August 10 ~ August 14

Week 12

So, the first half of this week was spent actually finishing up the stuff from last week - namely, making posters for participant interviews. A pretty detailed explanation is available in the journal entry for last week.

Then, we had a meeting where I hung up the posters, and other researchers - faculty on this project, including my mentor - walked around the room and were able to see all of the data we collected (in deeply summarized form). It was overall a very intense, long, and fruitful meeting, wherein we picked a concrete direction for the CHI contribution this year. A much more concrete one than before.

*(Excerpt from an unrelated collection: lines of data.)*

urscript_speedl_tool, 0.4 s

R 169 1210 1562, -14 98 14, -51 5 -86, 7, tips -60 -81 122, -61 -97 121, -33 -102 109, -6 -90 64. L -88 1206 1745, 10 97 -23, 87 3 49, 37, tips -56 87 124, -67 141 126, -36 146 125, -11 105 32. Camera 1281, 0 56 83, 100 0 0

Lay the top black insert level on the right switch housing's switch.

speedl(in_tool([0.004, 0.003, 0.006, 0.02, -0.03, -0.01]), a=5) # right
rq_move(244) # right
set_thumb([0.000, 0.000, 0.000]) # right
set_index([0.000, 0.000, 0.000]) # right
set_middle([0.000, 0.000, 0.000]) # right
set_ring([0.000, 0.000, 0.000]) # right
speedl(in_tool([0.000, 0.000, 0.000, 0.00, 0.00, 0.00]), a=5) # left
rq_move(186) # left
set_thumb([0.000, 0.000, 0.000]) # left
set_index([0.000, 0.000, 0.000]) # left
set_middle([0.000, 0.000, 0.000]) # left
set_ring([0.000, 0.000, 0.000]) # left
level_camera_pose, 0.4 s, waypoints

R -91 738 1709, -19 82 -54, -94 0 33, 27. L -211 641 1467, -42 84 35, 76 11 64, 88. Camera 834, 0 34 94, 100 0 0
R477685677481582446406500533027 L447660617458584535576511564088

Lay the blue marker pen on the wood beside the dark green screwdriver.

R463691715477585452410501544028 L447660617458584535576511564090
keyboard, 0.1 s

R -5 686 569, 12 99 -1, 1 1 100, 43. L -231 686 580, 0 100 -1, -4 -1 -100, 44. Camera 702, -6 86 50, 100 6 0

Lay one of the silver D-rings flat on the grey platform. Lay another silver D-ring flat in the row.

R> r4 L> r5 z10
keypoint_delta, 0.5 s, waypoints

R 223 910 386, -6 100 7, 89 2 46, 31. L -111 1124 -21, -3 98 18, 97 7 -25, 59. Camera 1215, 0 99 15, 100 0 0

The following day, another student - and entering Master's program student at HCII - expressed interest in this project! So he and I met and talked at length about where the project currently stands, what kind of work has been done, and how he can contribute. It's nice to have more people working on this project.

As part of the general effort at the end of this week to organize and summarize protocols and materials, I put together a 11-page Interviewing Guide, which included the full interview protocol, the pre-interview questionnaire and related topics, and an interviewing reading list and FAQ. Among other things, it's helped me realize that I've polished an unexpected, yet valuable data collection skill this summer - communicating with, and interviewing participants.

August 17 ~ September 19

Week 13 and on!

As the summer wrapped up, I focused my efforts on finishing anything that needed to be done while still at CMU - such as meeting with a master's student who was going to be working on the project over the semester - and having some final in-person discussions of the data.

When I left to go back to school (yay, Obieland, how I missed you!), however, I was not really leaving the work. Indeed, since we were working to submit to CHI, I knew I was going to spend a lot of time on this project alongside my classes. And this I did.

Much of the grounded theory analysis took place on my computer, via email, and conference calls. It was a stressful several weeks, but the overall result was rewarding.

The deadline is past; I have had time to recuperate. I have now given a talk at Oberlin, my home school, on this research, and prepared a poster for the Grace Hopper Conference. Then, I plan to continue working on this project with Jen Mankoff remotely.